There are certain institutions which, if removed for an extended period, will result in a modern society rapidly depopulating due to the heavy optimisation required to sustain modern population densities. Military, police, public utilities, hospitals, pharmaceuticals, agriculture, plus the tax collection apparatus to fund some of these, and a pipeline to train people to do these things. I'm not saying you have to preserve the specific institutions that currently do these things, but "torch them all now and then start figuring out how to replace them" won't cut it. You cannot take them all offline for months without a mountain of skulls; it'd be the Great Leap Forward all over again.

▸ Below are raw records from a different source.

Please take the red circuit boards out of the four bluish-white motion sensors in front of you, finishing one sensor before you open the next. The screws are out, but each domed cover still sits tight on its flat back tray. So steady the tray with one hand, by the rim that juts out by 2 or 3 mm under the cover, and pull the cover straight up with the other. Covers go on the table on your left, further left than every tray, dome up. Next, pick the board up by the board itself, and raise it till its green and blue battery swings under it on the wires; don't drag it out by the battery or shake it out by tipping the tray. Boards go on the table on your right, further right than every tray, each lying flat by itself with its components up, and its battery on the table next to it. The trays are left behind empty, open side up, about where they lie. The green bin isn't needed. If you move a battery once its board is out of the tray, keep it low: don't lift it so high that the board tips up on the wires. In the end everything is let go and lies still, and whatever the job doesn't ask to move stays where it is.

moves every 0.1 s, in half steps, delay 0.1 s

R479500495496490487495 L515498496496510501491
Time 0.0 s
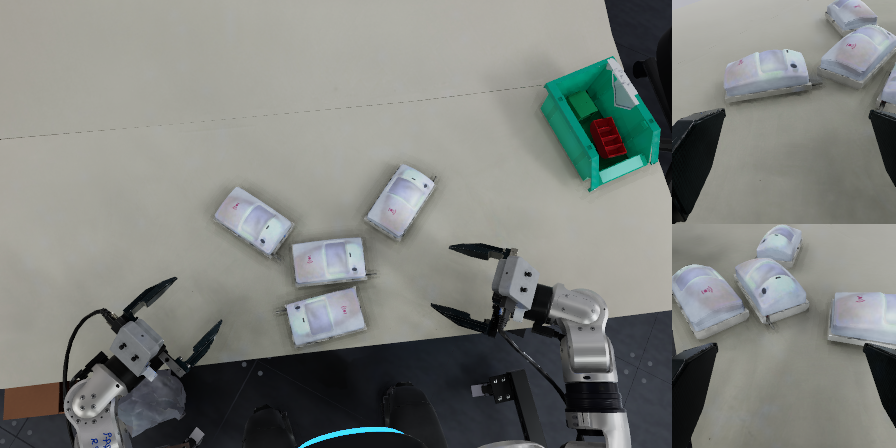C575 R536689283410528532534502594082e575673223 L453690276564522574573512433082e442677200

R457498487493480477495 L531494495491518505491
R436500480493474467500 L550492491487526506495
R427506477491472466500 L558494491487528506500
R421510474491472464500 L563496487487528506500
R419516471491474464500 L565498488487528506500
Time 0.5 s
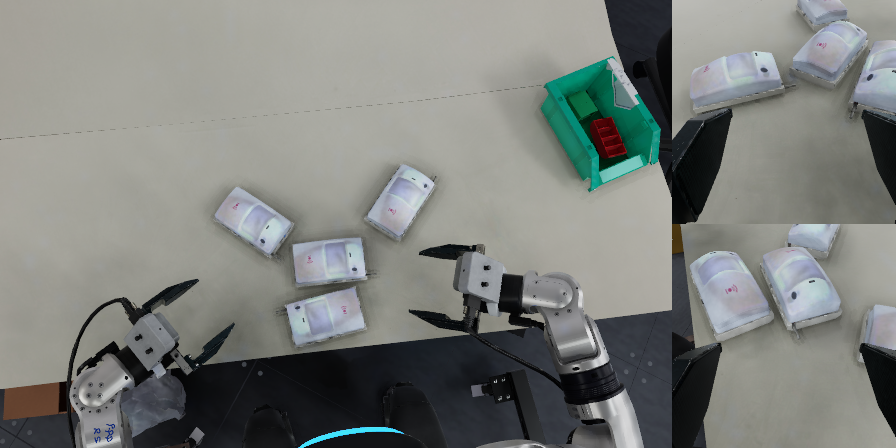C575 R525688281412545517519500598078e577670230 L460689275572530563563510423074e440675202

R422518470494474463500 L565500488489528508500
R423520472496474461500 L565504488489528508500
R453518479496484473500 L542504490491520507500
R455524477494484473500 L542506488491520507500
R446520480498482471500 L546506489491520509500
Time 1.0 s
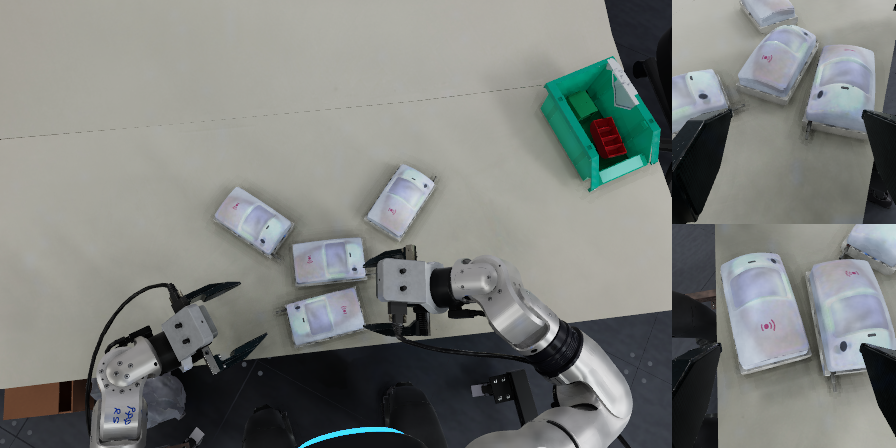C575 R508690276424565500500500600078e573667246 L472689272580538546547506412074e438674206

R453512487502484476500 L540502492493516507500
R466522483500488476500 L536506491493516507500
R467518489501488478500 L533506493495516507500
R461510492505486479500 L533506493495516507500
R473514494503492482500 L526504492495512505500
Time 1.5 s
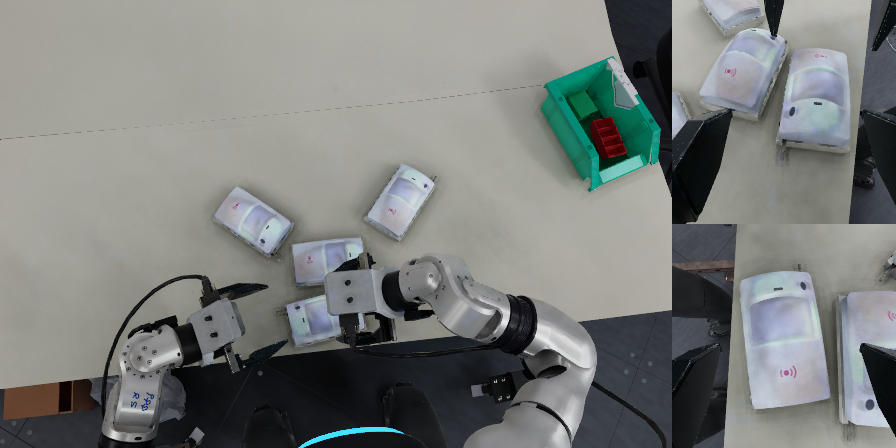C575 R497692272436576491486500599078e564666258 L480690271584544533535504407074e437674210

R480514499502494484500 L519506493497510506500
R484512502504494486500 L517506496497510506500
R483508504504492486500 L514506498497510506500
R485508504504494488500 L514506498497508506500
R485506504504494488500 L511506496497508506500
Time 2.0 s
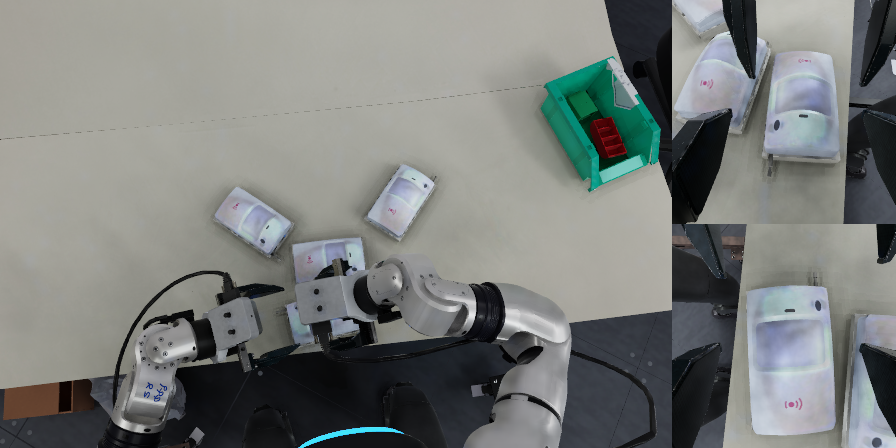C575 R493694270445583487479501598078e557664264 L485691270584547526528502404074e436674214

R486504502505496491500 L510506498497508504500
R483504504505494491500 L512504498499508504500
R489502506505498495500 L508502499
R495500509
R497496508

Not coincidentally, most of the institutions you've mentioned are least-penetrated by wokeness. Police, particularly outside cities, are notoriously not woke. Burning down the police in cities gets you the 1980s back again... but so does letting the wokeness continue to spread. Public utilities and agriculture... not woke at all, so far as I know, except perhaps marketing departments. Burning down hospitals and pharmaceuticals gets you a small pile of mostly old skulls at worst. In pharma's case you probably just have to burn down the marketing department anyway.
Burning down pharmaceuticals means that a bunch of currently-negligible bacterial infections become big threats again, and illnesses mostly-eliminated by vaccination start to come back. The worst-case scenario is probably another plague epidemic with non-modern fatality rates (there is plague in the USA; it's just very treatable with antibiotics), although modern garbage disposal might be enough to keep that at bay (pneumonic plague does spread human -> human, though).
Do not underestimate their value just because you don't have to use them all that often; IRL, maintaining a good state can be really, really cheap compared to the bad state (see: iron lung argument).
And you do still need university-equivalents to train the chemists, although this is admittedly far less urgent.